Now, to be clear, I’m not an atheist. Atheism often advertises a kind of certainty I find just as repugnant as the most dogmatic religiosity. I’m an agnostic. I’m a pretty orthodox agnostic, though. I don’t know about a lot of things. Is there a God? I don’t know. Are there lots of them? I don’t know. Do the scientific laws we observe function the same way at the quantum level? Will they continue to function in the future? Are my own senses telling me the truth? Is my memory? I don’t know. Not for sure. Consequently, I won’t evangelize. Should people decide to be agnostics like me? I don’t recommend it. It kind of sucks. I don’t know if I’ll have an afterlife, I don’t know if my day-to-day behavior satisfies some divine being, and we don’t have any good hymns or holidays. It’s not a great sales pitch and I don’t have a better one to offer.

But before Christians consider throwing away their beliefs to reach out to people like me, they should very carefully consider the quantity of babies they’ll toss out with that bathwater. No matter how humble a Christian is (and I've known a lot of unassuming, self-effacing Christians who no one would describe as proud or vain or filled with hubris), they cannot escape the inherent binary nature of Christian belief. No matter how much a Christian qualifies that she/he believes rather than knows that Christianity is true, she/he must also believe that non-Christianity is false. A Christian can’t say, “I believe in Jesus Christ, but if you don’t, I don’t care.” Besides the fact that the text of Christian scripture is very clear about there being only one path to salvation, Christians should excise “I don’t care” from their vocabularies. Christians have to care. Otherwise, they aren't Christians.
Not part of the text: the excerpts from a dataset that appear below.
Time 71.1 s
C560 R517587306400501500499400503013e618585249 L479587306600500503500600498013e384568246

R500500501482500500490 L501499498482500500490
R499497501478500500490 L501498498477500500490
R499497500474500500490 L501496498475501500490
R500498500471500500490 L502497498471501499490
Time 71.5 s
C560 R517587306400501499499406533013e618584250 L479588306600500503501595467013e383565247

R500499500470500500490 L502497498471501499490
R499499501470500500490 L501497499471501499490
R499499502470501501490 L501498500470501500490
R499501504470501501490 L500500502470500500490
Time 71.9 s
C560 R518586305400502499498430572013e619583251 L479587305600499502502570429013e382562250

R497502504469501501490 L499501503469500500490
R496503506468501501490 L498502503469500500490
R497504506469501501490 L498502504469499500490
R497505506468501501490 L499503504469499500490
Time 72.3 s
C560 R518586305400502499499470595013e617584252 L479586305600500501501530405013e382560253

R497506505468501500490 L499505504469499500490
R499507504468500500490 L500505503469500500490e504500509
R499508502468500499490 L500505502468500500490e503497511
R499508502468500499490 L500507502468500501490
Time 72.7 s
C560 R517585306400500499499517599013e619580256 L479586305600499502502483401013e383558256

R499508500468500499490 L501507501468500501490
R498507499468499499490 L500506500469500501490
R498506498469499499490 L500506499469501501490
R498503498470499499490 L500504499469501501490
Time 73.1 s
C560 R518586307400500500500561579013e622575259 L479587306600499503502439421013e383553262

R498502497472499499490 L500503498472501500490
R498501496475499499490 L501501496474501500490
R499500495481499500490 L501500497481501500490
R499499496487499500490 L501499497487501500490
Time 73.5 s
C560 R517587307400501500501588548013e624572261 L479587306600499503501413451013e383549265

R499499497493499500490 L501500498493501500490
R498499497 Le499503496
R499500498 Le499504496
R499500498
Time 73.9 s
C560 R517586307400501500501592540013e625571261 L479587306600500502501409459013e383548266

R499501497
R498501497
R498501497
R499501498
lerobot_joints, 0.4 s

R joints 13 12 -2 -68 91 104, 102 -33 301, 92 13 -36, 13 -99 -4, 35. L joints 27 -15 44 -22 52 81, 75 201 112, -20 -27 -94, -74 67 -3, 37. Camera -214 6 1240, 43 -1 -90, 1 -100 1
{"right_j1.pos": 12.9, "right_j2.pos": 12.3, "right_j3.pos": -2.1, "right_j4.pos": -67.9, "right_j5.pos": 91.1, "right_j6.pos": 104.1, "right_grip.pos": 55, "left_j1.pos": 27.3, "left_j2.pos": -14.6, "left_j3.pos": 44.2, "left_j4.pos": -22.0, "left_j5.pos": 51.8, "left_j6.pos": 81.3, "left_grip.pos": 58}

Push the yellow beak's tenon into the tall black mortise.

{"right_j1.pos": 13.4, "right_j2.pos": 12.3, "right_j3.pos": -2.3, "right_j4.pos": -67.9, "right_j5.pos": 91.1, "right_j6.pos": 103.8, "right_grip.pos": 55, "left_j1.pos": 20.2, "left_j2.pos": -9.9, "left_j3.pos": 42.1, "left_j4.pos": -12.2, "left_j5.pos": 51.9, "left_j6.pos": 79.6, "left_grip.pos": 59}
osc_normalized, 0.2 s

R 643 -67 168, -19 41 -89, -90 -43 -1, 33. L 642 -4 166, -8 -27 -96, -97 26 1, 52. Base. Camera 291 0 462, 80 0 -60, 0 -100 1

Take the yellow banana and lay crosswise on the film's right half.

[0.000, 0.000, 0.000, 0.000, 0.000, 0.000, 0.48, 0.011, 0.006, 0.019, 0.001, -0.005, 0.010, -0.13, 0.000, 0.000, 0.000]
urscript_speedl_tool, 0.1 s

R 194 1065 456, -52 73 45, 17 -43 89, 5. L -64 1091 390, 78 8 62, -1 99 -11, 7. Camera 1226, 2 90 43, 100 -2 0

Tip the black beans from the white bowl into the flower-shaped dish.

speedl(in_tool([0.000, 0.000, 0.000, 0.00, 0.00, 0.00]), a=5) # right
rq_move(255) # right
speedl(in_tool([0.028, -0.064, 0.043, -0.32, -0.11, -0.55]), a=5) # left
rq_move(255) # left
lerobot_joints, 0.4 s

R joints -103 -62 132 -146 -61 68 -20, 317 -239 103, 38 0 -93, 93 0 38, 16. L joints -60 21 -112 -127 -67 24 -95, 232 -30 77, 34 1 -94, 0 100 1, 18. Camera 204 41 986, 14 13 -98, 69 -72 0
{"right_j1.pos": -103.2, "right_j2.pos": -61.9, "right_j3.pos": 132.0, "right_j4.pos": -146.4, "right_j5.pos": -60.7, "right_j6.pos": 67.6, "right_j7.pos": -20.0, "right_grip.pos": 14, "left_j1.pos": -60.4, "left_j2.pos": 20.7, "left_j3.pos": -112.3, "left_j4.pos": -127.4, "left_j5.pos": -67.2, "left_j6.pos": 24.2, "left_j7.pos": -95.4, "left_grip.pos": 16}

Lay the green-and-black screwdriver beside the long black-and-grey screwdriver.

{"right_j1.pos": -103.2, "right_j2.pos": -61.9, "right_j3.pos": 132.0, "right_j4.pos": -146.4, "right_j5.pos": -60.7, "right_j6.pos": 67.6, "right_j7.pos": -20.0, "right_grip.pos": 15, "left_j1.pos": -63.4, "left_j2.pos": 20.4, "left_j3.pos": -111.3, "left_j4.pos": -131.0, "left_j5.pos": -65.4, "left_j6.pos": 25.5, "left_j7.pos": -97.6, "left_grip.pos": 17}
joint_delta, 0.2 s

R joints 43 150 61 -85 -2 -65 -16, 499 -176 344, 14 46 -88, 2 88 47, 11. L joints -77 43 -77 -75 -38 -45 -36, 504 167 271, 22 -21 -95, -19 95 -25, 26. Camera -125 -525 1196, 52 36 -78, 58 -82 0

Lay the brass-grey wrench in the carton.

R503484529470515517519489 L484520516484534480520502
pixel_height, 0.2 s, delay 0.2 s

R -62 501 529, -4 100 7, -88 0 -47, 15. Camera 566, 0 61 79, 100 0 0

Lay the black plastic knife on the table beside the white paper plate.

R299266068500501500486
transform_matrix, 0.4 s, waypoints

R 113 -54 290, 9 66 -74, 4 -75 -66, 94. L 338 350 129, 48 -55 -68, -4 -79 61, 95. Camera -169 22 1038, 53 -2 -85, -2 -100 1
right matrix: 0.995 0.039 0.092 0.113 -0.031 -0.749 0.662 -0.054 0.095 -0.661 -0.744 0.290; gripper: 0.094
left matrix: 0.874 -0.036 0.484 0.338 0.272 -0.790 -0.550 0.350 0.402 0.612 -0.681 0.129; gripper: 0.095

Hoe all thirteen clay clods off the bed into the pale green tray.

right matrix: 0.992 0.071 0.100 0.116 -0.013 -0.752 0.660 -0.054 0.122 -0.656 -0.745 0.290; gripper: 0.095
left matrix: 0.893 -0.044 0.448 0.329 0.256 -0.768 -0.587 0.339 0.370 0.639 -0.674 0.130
Realistically, my expectation is that over time Christianity and all other major world religions will actually get more and more dogmatic, more regressive, and more oppressive in the face of growing secularism. And more religious people on the fringes will act like jerks and keep driving more and more people away. When it comes to evangelism, Christianity’s best bet is to show non-believers that their hateful fringe elements don’t speak from them, and to stop trying to pass laws forcing nonbelievers to behave a certain way based on religious justifications, but that’s very tough to do in a world where everybody has a microphone and the most strident (and violent) get the most attention. The Christians who believe in the most tolerant, least uncomfortable kind of Christianity will fade into the growing secular middle.

So what can a Christian do to win over a guy like me who objects to the necessary and inherent hubris of a faith that says all other faiths are wrong? Giving up more and more of your Christianity so you don't seem so kooky won't work. I'll be relieved, but not more likely to convert to your non-religion. 

You could pray for me, I guess.

Will that work?

I’m an agnostic. I don’t know.

If you’re a believer, you believe it will.